Wednesday, July 25, 2007

1991 Version of CA Rape Statute (Penal Code § 261) Is Not a §2L1.2 Crime of Violence; Panel Member Encourages En Banc Review of This Line of Cases

United States v. Gomez-Gomez, No. 05-41461 (5th Cir. July 20, 2007) (Reavley, Jolly, Benavides)

At issue here is whether the version of California's rape statute in effect in 1991 qualifies as a "crime of violence" for purposes of the 16-level enhancement found in U.S.S.G. §2L1.2(b)(1)(A)(ii). All three judges on the panel agree that it's not, but Judge Jolly writes separately to encourage the court to reconsider this line of cases en banc.

California Penal Code § 261 defines "rape" as sexual intercourse accomplished, among other ways, by means of "duress." At the time, "duress" was defined as "a direct or implied threat of force, violence, danger, hardship, or retribution sufficient to coerce a reasonable person of ordinary susceptibilities to perform an act which otherwise would not have been performed, or acquiesce in an act to which one otherwise would not have submitted." Although there wasn't much state case law on the issue, the terms "hardship" and "retribution" were broad enough to include things like "threatening to reveal embarrassing secrets about [the] victim" or "an employer threaten[ing] to fire a subordinate unless she complied with his demands[.]" Those don't require the use, attempted use, or threatened use of violence physical force, so the offense doesn't qualify under the force prong of the 16-level COV definition.

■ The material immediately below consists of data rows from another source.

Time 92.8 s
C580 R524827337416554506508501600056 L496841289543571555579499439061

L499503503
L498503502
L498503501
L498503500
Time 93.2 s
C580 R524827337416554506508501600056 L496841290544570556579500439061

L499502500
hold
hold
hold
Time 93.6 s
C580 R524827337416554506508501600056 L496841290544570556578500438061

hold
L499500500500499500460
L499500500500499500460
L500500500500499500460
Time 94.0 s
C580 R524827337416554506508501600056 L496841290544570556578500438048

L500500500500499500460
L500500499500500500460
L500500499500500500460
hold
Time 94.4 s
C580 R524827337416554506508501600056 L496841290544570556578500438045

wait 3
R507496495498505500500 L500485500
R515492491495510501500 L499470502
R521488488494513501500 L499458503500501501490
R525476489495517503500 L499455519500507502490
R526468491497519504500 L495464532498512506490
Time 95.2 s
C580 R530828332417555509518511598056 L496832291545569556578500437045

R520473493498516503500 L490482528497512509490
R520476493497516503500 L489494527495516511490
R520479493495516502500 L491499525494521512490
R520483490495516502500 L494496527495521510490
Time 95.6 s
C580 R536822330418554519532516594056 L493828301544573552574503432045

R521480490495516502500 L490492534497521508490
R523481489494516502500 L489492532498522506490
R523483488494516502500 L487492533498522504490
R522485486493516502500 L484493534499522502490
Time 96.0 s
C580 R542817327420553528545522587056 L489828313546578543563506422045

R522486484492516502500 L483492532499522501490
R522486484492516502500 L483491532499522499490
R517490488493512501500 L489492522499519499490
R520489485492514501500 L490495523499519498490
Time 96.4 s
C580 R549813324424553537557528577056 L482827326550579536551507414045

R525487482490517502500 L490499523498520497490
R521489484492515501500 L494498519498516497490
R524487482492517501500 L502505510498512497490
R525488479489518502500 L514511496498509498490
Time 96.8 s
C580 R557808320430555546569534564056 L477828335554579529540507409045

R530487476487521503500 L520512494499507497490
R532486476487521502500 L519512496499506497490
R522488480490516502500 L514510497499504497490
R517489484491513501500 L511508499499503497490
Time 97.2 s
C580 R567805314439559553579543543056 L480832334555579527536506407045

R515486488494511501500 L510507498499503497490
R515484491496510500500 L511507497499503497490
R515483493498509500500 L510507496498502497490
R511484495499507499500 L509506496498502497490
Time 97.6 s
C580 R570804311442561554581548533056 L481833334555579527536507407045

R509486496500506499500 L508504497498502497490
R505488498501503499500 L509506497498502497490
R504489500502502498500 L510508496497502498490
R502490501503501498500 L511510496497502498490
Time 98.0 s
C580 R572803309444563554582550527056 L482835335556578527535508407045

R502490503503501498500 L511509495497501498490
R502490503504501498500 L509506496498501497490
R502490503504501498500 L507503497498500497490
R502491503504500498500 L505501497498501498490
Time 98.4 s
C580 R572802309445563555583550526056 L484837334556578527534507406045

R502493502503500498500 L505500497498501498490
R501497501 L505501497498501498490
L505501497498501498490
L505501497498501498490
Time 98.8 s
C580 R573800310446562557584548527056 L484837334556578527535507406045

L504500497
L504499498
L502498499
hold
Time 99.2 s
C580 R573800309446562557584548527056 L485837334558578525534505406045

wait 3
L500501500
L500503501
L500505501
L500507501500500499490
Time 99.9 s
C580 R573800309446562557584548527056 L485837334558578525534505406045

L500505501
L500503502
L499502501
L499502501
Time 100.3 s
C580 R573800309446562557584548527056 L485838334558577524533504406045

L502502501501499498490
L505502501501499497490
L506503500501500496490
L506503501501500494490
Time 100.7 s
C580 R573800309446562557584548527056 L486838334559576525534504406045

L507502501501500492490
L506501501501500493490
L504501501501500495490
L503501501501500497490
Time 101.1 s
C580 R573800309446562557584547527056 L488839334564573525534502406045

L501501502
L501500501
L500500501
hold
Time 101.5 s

For the same reason, the offense didn't qualify as the enumerated COV "forcible sex offense."

The court noted that it's holding is somewhat in tension with the court's recent panel decision in United States v. Beliew, which held that a Louisiana statute defined a "forcible sex offense" because it encompassed "constructive force." But it also noted that Beliew itself may be at odds with the earlier Fifth Circuit precedent on this issue (Houston, Sarmiento-Funes, etc.). So the panel acknowledgeds that to the extent a conflict exists, the earlier cases control.

Judge Jolly concurs, agreeing that the 1991 version of § 261 isn't a COV in light of Fifth Circuit precedent on force and sex offenses. But he expresses hope that the court will reconsider this line of cases en banc. In his view, common sense dictates that legally non-consensual sex is forcible sex, and existing precedent on this issue "leads to nonsensical results." He also argues that Sarmiento-Funes essentially makes the forcible-sex-offense inquiry indistinguishable from the force-element inquiry under the 16-level COV definition, an approach which he contends runs counter to the canon of statutory construction that would require the term "forcible sex offense" to have some independent meaning. He would follow the Third Circuit's approach in United States v. Remoi, which rejected Sarmiento-Funes and defined a "forcible sex offense" as "a sexual act that is committed against the victim's will or consent."

One final note: the court suggests in footnote 2 that the result might be different for a more recent version of § 261, because the term "hardship" only appeared in the definition of "duress" from 1990 to 1993. However, the current version of the statute still includes "retribtuion" in its "duress" definition, so despite what the court implies, it looks like the holding here would apply to more recent versions of the statute, as well.